On the other hand, AINI responded with 85.7% of its conversation from the AAA’s knowledge bases. This is not a surprise as the AAA’s knowledge bases cover most of the common topics and knowledge including emotion, sex, literature, music, religion, science, sports, etc. More than 45,318 AAA stimulus-response categories are stored in AINI’s knowledge base. Each category contains a stimulus-response (also called input-pattern) and an output-template. Another common sense knowledge base is made up of AINI’s stimulus- response categories, which came from the TREC and MindPixel corpora. Although common sense stimulus-response categories cover almost half of AINI’s knowledge bases (49%), only 2.3% of the total responses are related to common sense questions. Despite the fact that common sense questions play a major role in formal conversation, AINI’s “buddies” are normally more interested in issues of daily life or personal interest, instead of the factoid questions that are provided in TREC and the MindPixel corpus.
AINI’s query engine works based on the natural language query: if a matching category is found in the knowledge bases, it will be retrieved and be transformed to the output. If no matching category is found, AINI’s query engine will send the request to the random response knowledge base, and a generic answer is generated dynamically. These replies sometimes may be inappropriate, amusing and thoughtless responses and comprised 9.82% of the total output of the IM conversation. Obviously, these expressions are irrelevant and unrelated and make AINI’s “buddies” feel irritated and confronted by AINI. These expressions occur because of the differences in manners of speech and speech acts (e.g. declarative, interrogative or imperative or exclamatory). This is because IM human users have a tendency to use shorthand, acronyms, abbreviations and emoticons (see Chapter 7).

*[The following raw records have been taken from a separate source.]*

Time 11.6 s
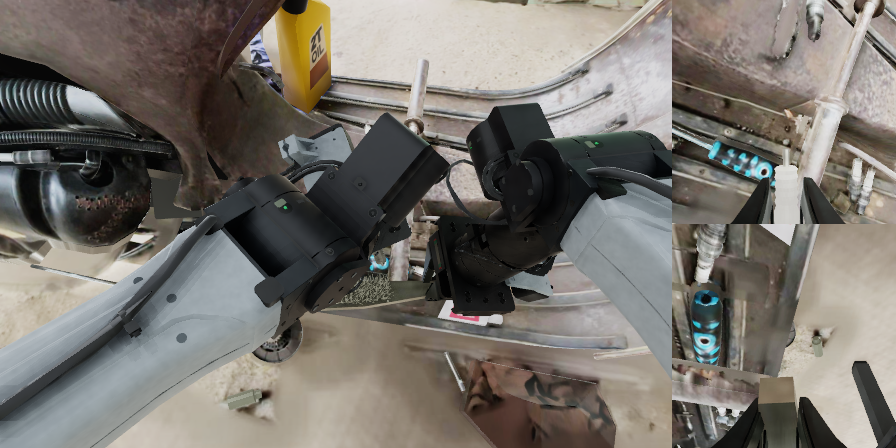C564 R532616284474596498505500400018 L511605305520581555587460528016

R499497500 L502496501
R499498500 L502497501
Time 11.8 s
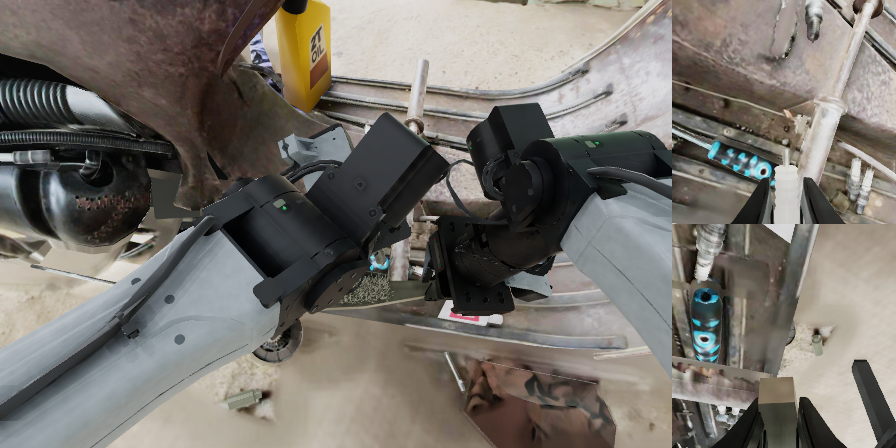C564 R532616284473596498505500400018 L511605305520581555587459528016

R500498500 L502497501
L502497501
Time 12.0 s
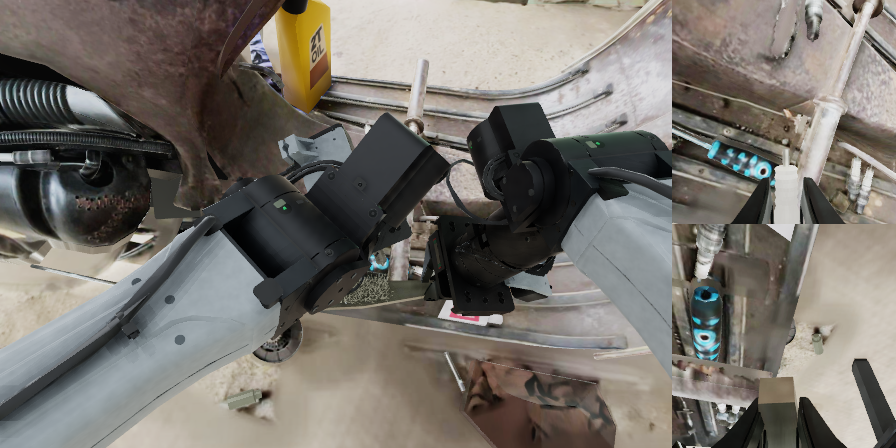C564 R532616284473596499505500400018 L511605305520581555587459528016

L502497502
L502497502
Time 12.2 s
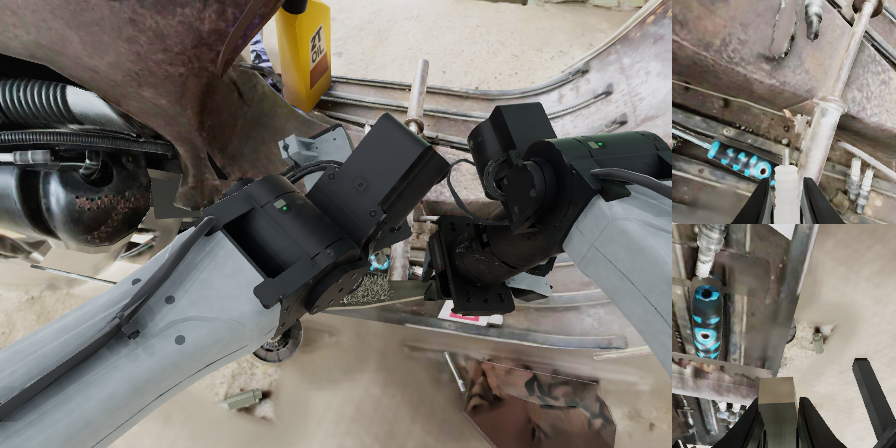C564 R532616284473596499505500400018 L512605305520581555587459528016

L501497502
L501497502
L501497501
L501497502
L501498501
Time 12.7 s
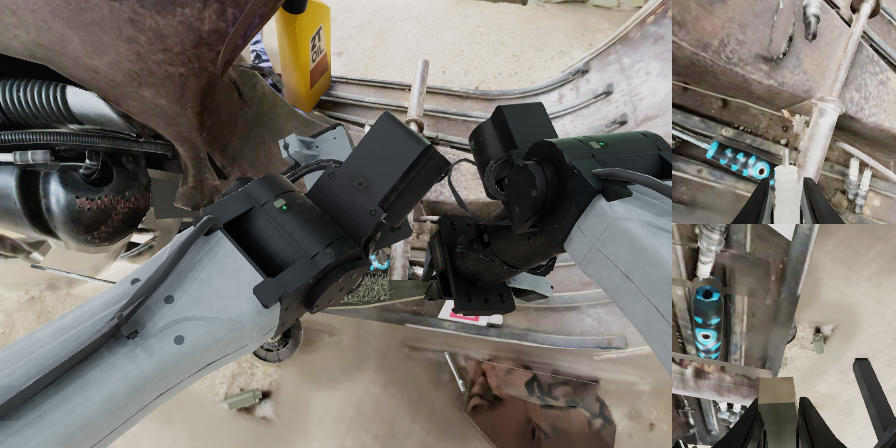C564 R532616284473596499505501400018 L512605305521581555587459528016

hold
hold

Unfortunately, AINI was not trained to understand such expressions in the short period of time in which this study was conducted. However, AINI is capable of learning from domain experts through the Supervised Learning module (discussed in section 3.5.4.7). The unanswered questions will be maintained separately by a domain expert or ‘botmaster’ who will keep AINI’s knowledge bases updated regularly. The domain model has been designed in such a way to make sure in subsequent sessions of conversation, AINI will ‘understand’, and should be able to participate in a meaningful conversation in the future.